Group-By	The dimension based on which data is aggregated. This parameter is equivalent to the GROUP BY clause in SQL. Log data is grouped by the specified dimension. If you do not specify a dimension, all data is aggregated based on the specified aggregate function. For more information, see GROUP BY clause.
Select SQL	Converts the statistical methods that you specify to an SQL statement. This parameter indicates how data is processed.
Application Groups	The name of the application group. The metric is added to the specified application group.

In the Configure Alert Rule step, configure an alert rule to monitor the keyword ERROR and click Next.

Parameter	Description
Alert Rule	The name of the alert rule.
Rule Description	The condition that triggers an alert. If the metric meets the specified condition, an alert is triggered.
Alert Level	The alert notification method. Valid value: Email + Webhook
Number of times the threshold is exceeded before alerts are triggered	The number of consecutive times that the threshold value is exceeded. If the number of times exceeds the limit that you specify, the alert contacts in the alert contact groups receive alert notifications. Valid values: 1, 3, 5, 10, 15, 30, 60, 90, 120, and 180.
Mute Period	The interval at which Cloud Monitor resends an alert notification before the alert is cleared. Valid values: 5 Minutes, 15 Minutes, 30 Minutes, 60 Minutes, 3 Hours, 6 Hours, 12 Hours, and 24 Hours. Cloud Monitor sends an alert notification when a metric value reaches the threshold. If the metric value reaches the threshold again within the mute period, Cloud Monitor does not resend an alert notification. If the alert is not cleared after the mute period ends, Cloud Monitor resends an alert notification.
Effective Period	The period during which the alert rule is effective. Cloud Monitor monitors the metric based on the alert rule only within the specified period.
Alert Callback	The callback URL that can be accessed over the Internet. Cloud Monitor sends a POST or GET request to push an alert notification to the callback URL that you specify. Only HTTP requests are supported. For information about how to configure alert callbacks, see Use the alert callback feature to send notifications about threshold-triggered alerts.

In the Creation Result step, click Close.

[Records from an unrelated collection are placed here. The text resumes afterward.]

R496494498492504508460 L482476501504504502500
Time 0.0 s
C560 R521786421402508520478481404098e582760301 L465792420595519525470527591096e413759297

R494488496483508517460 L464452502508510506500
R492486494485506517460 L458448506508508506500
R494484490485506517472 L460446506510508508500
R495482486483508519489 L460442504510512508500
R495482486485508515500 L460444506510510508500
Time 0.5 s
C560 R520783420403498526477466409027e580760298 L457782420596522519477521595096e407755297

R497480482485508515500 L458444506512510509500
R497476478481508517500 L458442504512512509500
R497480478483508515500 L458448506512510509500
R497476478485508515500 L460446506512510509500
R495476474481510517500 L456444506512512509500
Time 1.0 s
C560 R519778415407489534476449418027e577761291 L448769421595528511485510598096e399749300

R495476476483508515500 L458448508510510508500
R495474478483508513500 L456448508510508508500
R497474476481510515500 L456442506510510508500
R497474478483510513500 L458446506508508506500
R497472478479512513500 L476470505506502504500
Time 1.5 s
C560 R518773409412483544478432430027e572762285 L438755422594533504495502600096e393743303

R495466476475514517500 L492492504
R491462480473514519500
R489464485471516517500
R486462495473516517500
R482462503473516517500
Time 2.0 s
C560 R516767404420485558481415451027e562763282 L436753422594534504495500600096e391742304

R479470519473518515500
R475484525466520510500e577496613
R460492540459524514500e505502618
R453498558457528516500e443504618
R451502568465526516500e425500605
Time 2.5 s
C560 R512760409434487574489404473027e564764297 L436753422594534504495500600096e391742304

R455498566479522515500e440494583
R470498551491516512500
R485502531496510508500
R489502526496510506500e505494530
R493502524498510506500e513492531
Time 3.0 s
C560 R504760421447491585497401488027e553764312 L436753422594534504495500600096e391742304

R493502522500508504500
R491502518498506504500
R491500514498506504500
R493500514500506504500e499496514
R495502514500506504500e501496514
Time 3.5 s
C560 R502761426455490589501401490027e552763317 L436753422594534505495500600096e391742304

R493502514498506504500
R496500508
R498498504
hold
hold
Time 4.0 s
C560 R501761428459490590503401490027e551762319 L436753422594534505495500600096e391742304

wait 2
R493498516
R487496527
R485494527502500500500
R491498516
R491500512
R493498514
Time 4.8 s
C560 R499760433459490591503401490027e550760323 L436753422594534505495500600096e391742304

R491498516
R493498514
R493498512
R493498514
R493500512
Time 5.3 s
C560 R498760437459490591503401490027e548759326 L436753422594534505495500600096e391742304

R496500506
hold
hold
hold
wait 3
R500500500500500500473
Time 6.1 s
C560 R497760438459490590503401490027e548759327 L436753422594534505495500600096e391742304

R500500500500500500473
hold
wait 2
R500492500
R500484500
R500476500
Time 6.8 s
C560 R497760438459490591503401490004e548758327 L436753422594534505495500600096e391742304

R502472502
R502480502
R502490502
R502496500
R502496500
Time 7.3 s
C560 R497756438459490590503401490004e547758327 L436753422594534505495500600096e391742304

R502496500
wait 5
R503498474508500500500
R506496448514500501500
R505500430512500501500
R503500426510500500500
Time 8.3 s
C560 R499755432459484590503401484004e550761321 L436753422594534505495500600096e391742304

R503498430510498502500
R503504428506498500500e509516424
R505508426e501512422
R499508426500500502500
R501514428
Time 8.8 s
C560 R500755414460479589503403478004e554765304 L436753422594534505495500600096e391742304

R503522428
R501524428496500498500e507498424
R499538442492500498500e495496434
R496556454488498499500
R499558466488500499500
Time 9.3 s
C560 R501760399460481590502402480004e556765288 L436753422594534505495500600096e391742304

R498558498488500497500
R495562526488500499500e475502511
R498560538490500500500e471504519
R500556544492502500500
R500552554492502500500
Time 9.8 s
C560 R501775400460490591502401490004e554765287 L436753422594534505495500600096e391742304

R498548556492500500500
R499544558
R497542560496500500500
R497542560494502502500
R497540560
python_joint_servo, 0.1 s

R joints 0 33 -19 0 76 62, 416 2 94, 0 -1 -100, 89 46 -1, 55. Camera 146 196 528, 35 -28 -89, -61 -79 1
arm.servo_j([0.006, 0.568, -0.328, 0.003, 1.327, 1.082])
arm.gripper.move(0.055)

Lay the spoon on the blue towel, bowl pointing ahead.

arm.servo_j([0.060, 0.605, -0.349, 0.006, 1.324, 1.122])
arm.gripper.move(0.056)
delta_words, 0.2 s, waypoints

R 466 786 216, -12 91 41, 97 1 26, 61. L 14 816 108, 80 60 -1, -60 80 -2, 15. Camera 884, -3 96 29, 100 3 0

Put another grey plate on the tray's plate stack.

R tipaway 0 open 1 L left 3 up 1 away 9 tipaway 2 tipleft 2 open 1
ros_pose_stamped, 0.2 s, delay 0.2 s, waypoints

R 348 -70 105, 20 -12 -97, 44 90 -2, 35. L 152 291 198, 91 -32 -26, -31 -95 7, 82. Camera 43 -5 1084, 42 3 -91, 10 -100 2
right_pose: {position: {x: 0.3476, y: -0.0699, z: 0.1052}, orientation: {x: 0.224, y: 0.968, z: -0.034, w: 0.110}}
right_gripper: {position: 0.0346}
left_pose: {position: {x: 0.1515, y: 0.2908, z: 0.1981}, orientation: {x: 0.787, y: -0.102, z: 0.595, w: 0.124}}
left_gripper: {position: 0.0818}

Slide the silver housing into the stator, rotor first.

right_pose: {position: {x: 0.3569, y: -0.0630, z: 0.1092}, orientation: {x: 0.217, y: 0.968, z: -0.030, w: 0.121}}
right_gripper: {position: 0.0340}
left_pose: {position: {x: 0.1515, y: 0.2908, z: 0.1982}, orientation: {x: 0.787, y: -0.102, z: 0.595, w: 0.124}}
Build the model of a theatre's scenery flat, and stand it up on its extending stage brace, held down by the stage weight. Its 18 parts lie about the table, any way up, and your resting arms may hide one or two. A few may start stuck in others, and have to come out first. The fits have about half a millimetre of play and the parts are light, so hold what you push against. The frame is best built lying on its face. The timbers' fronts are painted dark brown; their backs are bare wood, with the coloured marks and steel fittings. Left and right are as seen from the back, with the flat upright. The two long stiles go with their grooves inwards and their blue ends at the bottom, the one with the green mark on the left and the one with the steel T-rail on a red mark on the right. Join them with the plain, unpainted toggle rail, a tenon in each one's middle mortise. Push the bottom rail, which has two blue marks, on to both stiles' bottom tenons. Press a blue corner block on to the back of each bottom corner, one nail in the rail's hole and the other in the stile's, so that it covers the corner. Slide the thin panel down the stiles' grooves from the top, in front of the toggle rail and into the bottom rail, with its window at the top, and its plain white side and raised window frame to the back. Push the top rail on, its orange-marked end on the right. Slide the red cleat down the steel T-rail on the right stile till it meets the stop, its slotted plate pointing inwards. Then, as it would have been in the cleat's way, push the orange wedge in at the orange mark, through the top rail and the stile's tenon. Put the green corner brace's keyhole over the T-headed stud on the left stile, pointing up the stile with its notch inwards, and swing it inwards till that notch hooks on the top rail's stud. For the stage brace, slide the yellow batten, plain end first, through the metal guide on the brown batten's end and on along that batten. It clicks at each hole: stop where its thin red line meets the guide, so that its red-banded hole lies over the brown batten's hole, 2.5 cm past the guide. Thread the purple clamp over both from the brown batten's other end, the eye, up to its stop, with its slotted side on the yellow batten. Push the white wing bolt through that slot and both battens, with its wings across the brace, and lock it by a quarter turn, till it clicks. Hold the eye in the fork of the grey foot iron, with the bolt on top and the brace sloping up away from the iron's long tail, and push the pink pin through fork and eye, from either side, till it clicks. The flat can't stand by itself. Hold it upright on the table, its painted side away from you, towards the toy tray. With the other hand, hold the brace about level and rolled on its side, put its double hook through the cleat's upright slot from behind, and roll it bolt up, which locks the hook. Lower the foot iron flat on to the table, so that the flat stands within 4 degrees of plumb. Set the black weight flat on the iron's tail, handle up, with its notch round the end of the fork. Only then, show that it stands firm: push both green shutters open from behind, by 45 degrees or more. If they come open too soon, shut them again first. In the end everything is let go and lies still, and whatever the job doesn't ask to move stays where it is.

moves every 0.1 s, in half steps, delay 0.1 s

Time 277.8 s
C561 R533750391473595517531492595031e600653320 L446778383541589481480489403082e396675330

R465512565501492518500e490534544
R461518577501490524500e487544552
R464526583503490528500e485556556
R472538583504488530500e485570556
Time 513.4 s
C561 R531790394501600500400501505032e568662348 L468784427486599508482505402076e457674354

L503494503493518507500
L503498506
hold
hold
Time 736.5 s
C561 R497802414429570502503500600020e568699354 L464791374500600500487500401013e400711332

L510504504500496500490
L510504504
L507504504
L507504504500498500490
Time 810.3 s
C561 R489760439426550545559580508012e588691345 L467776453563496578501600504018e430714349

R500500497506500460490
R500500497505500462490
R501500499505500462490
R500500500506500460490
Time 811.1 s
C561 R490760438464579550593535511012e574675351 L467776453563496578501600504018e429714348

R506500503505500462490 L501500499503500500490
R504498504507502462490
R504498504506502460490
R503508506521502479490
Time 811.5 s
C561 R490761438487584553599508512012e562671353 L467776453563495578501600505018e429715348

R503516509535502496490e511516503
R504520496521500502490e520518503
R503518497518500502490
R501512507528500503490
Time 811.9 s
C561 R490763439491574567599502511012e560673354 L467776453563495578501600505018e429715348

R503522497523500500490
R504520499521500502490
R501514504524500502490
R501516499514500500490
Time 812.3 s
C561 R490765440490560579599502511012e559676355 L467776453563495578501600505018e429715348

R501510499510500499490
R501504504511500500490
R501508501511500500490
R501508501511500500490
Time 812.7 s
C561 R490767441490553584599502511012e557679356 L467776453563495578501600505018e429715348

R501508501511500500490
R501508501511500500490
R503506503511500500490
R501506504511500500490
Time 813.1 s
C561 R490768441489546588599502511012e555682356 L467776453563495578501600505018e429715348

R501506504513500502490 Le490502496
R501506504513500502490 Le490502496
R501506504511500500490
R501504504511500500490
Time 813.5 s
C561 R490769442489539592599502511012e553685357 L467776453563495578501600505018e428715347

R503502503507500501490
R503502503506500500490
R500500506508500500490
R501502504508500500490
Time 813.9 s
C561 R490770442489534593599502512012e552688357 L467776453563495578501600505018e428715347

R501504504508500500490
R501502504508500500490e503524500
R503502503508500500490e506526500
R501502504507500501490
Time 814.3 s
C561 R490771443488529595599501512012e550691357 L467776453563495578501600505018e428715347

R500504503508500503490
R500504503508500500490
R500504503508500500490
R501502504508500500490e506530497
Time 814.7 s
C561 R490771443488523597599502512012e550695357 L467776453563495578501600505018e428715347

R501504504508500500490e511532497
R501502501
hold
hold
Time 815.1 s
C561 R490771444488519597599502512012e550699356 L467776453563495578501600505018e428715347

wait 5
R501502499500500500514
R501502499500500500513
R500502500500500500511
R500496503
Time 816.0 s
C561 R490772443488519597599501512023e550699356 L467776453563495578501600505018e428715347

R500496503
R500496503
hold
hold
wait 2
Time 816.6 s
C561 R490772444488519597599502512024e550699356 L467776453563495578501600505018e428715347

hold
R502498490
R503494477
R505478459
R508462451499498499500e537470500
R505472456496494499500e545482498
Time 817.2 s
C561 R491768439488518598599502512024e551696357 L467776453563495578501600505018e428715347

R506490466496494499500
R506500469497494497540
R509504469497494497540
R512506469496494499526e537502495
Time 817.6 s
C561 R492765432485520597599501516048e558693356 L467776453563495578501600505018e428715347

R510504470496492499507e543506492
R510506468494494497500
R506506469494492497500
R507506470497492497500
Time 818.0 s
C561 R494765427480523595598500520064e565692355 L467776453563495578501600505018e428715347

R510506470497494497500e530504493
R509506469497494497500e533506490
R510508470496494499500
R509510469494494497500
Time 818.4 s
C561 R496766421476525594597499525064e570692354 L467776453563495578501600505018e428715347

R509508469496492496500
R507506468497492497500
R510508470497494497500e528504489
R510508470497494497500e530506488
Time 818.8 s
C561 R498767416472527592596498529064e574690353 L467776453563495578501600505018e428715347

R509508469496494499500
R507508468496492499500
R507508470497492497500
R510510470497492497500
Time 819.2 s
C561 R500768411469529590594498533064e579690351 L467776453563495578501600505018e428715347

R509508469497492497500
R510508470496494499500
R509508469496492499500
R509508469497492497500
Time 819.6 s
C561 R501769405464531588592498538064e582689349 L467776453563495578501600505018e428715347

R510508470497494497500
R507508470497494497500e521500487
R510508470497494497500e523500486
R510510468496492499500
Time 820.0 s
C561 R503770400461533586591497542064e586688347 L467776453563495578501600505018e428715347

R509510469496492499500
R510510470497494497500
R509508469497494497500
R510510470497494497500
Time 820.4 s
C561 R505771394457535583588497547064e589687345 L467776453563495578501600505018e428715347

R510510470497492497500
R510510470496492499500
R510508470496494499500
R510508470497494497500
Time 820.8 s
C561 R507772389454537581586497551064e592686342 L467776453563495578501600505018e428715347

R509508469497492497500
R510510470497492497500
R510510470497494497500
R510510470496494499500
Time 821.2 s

View the monitoring data of the keyword ERROR.
After you create the log monitoring metric, wait for 3 to 5 minutes. On the Log Monitoring page, find the metric whose monitoring chart you want to view and click the icon in the Actions column.
View the alert notifications that are sent for the keyword ERROR.
If an ERROR-level log appears in Simple Log Service, Cloud Monitor sends an alert notification.

Parameter	Description
Region	The region in which the Simple Log Service project resides.
Project	The name of the Simple Log Service project.
Logstore	The name of the Simple Log Service Logstore.